While technology triggers transformation in every aspect of our life, do design and architecture succeed to keep up with this change to provide us with suitable habitats to live in?
Architecture is an industry inspired and transformed by evolution. Take Brunelleschi’s dome of the Santa Maria del Fiore in Florence, influenced by Pantheon and designed with Renaissance mathematics or Zaha Hadid’s Guangzhou Opera House, designed using medieval architecture techniques. New forms of architecture are the result of the innovation accumulated since centuries.
In fact, to understand the correlation between architecture and technology, we must look at the history. To this day, all architectural styles are either the results, reactions or reflections of events with social impacts, needs of humanbeings or technology. Industrial revolution was a turning point, which dramatically changed the relationship between technology and architecture. New technologies allowed greater innovations with an ongoing impact on society, also forcing the architecture and form to adapt. The exponential industrial rise throughout the 20th century increased the effect of technology on architecture. This correlation today become even more important today, as we endeavor to implement sustainable solutions to overcome the consequences of our past actions.
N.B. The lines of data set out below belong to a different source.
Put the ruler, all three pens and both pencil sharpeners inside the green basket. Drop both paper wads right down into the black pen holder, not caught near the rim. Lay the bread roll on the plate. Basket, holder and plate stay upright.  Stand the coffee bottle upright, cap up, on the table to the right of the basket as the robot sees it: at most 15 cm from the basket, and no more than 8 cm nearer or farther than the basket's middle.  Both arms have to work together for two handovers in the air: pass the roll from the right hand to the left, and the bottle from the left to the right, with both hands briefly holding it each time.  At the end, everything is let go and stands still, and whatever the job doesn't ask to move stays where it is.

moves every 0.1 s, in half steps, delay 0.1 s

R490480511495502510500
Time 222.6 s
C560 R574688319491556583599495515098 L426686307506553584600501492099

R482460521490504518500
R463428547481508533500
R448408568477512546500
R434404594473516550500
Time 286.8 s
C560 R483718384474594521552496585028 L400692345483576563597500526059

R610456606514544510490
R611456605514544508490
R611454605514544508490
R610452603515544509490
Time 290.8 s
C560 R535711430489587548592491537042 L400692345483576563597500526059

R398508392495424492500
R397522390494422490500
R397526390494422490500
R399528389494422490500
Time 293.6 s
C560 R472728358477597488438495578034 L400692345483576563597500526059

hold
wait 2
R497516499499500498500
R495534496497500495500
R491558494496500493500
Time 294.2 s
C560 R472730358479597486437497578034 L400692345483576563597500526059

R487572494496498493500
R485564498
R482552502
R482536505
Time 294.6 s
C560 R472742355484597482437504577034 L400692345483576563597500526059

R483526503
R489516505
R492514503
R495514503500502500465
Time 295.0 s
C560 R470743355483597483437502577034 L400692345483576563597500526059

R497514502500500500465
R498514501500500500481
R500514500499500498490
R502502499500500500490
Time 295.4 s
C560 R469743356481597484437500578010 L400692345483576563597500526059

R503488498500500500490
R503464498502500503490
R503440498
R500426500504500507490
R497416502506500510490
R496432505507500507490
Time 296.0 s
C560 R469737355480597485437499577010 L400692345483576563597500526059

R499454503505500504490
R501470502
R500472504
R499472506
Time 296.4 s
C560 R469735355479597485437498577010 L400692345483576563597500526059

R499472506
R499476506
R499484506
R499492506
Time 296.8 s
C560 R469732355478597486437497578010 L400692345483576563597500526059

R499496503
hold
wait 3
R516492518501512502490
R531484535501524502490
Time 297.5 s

As the cities become more technological, architecture will become more essential. Technologies are growing as part of the functioning of cities, as a result the design of the urban spaces have critical importance.
Technology generates new experiences that the cities may offer. Yet, if digital technology promises an advancement of some sort in the way we live, then the role of design and architecture is not complementary, but rather crucial and vital. “By 2050, some 70% of the world’s population will be living in cities.” How will we cope with this density of population, if architecture and design fail to adapt and meet the need for a sustainable environment, for technology to continue to foster.
This situation leads to another essential concern, which is the state of nature and its remaining capacity to serve us habitable spaces, unless we start doing things differently. We surely must question how technology and design can be used to finally find a way to combine and benefit from what technology and nature offer in common.
The renowned Austrian architect Friedrich Hundertwasser was one of those, who firmly believed that nature must be preserved for humans to prosper. During his life time, he defended the idea that human intervention must be decreased gradually, until humanbeings finally learn to adopt to the nature, while maintaining the modern lifestyle.
Hundertwasser’s thoughts are seen as the combination of the aesthetic, life and art in harmony with nature. In one of his articles he wrote; “When man thinks he has to correct nature, it is an irreparable mistake every time.
A community should not consider it an honor how much spontaneous vegetation it destroys; it should rather be a point of honor for every community to protect as much of its natural landscape as possible.”
At the time Hundertwasser expressed his ideas and concerns on nature and how we are destroying it, governments had a completely different agenda. To our regret, today the issue has reached a point where it can no longer be overlooked.
In addition to many other initiatives and efforts to this end, Paris Agreement entered into force on 4 November 2016, only thirty days after the date on which at least 55 Parties accounting in total for at least an estimated 55 % of the total global greenhouse gas emissions agreed to take action in response to the ever-growing concerns and danger. Governments that are party to the agreement have promised various tools such as ratification of regulations, acceptance and approval of policies to implement the measures to be taken.
The Paris Agreement requires all Parties to put forward their best efforts through nationally determined contributions and to strengthen these efforts in the years ahead, including regular reporting on their emissions and on their implementation efforts.
The Paris Agreement’s main aim is to create a global response to the threat of climate change by way of keeping the global temperature rise below 2 degrees Celsius and to pursue efforts to limit the temperature increase even further. Moreover, the agreement aims to strengthen the ability of countries to deal with the impacts of climate change.
As also declared among the goals of the Paris Agreement, Parties to the agreement must find a new framework for technology and design in order to support countries that are not party to the agreement and that lack the necessary resources to implement new solutions.
The dangers are recognized. However, without extensive demonstrations and projects showcasing what is possible, supported by urgent education of architects and designers, the desired progress would not be reached until it is too late.
Most important progress may only be reached when we achieve a shift of mindset from a destructive model that tends to remove and replace living landscapes, to nature-based cultures and societies prospering with data-driven economies.